A review by jenfosty
Piranesi by Susanna Clarke

adventurous challenging mysterious reflective tense medium-paced
  • Plot- or character-driven? A mix
  • Strong character development? Yes
  • Loveable characters? Yes
  • Diverse cast of characters? No
  • Flaws of characters a main focus? No

5.0

Piranesi starts slow, Clarke builds a mythological, lite fantasy world and immerses the reader into it, then slowly, slowly Clarke begins to add clues that the Other and the House are not exactly what they seem. Around the 75-85 page mark, Piranesi stops being slow-paced and instead speeds up. As the Main Character begins to unravel the mystery of who he is, where he is, who the Other is, so do you, as the reader, begin to unravel the mystery.
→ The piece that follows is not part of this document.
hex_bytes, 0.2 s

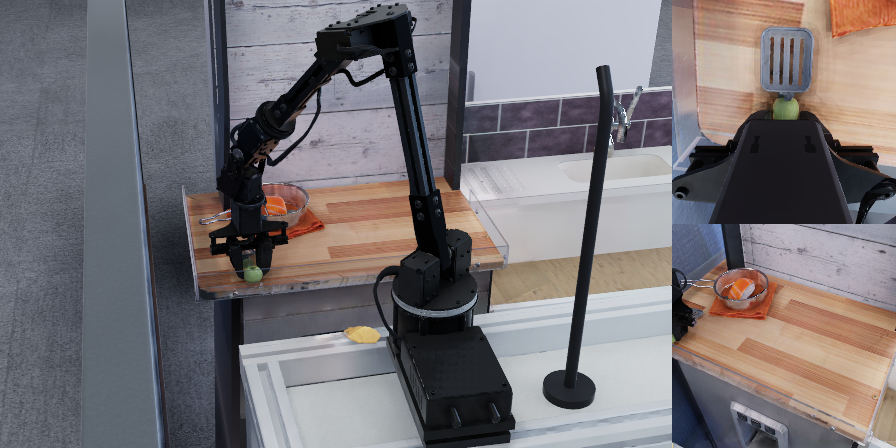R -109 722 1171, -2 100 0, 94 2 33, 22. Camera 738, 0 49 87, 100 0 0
I think the reason Clarke’s writing is so effective is because she gives you no more information than the Main Character has--I thought this was a fantasy world, unrelated to my world, until the MC discovered that isn’t the case. 

In the end, I have a lot of questions… is this a fantasy book? Are they really being teleported to a new world or is this a cult, with a nefarious leader who claims that they can teleport, but the reality is that they are kidnapping people, dropping them in a labyrinthic cave (hence the water and tides) where many of them have died. In the MC’s case, has he imagined this world in order to survive the traumatic kidnapping and subsequent loneliness?, leaving the Other to continue the work of the original leader and extract any philosophical or mystical meaning from forcing Parensi through this? Is it both--where a cult leader is correct about another world, but then still uses people to expand their knowledge? Otherwise, how is the Other moving through the rooms and wanting to travel to the Temple? Then again, this is a journal from the MC's point of view and we know he is unreliable, maybe the other characters were experiencing a different world than what he is describing to us. AH! It does remind me of Life of Pi. 

The book is beautifully and mystically/whimsically written (it makes a lot of sense that it won the Women’s Prize) and for such a short book, it is truly amazing how Clarke was able to create so much and make my rapt as the last 170 pages fly by.